Professor John Milloy stared at me with a learned hostility obviously gained from years of intimidating undergraduates, from his pontifical perch at the back of the lecture hall at Trent University. It was a cold evening in the spring of 2006, and nobody in government or church had yet thought of using an apology to immunize themselves from doing jail time for the crime.

The pout on John's chubby countenance spread into an angry scowl as I began describing to a shocked audience some facts that normally dwell far, far far away from Canadian academic discourse, like piles of childrens' bones under churches.

The topic that night was crimes in Canadian Indian residential schools, and John, being the officially approved expert on the subject, started jumping and groaning like it was he, and not Indian kids, who had been at the receiving end of an electric cattle prod.

After I ignored his noises and began speaking about the documented death rate of more than fifty percent in the residential schools, John Boy just couldn't contain himself any longer, and he cried out,

"All that's been debunked!"

I stared at the guy, and thought his ejaculation sort of, well, a little odd, considering that he himself had cited the fifty percent death rate claim in his own book, A National Crime.

I reminded John of this fact and he looked like he had just swallowed a large jalapeno. He sputtered,

"Just because so many died doesn't mean it was deliberate!".

John Milloy really is a big, fat idiot.

Later, I began wondering how incredible dumbos like Milloy - who really seems to believe that thousands of kids can somehow die accidentally - get appointed as the court scholar and head muckamuck for every Say-Nothing Royal Commission on Indians for the past twenty years?

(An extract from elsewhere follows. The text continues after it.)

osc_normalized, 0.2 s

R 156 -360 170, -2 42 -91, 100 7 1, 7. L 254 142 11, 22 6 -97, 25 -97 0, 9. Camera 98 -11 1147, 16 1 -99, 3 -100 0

Well, says my sadder but wiser self, it's precisely because Milloy is such an idiot, and so fat, that he got to win the exalted spot of Official Say Nothing Expert since, let's face it, there's nothing messier and less Canadian than talk of the murder of children.

Maybe John's just lucky, even if he does weigh three hundred pounds. But he does have on his side the exalted Canadian academic tradition when it comes to Indians that I like to call No Name Research, of which Big John is a leading perpetrator.

No Name Research consists of talking all around an ugly truth without ever mentioning such incovenient details as who did what to whom, how, and when.

This week, NNR is being inflicted once more on the unsuspecting, loyally-taxpaying public that's funding the latest extravagant circus run by the government's misnamed "Truth and Reconciliation Commission" in Vancouver: an event as fat and as stupid as John Milloy, who helped set it up.

Asked by an atypically daring journalist about children who died in Indian residential schools, Milloy replied glibly,

"There's some talk of graves here and there, but we're leaving them pretty much undisturbed."

Pretty much?

In a similarly undisturbed manner, a battery of pale faced scholars almost as big as John gathered at a front table in front of the cluster of $500 a pop delegates to carefully dissect, camoflouge and chloroform the bloody fact of dead children by reducing them to items on that day's agenda, under such illuminating subject titles as "Modes of Discourse in Ethnographic Studies of the Impact of Religious Imperialism on Canadian indigenous Peoples".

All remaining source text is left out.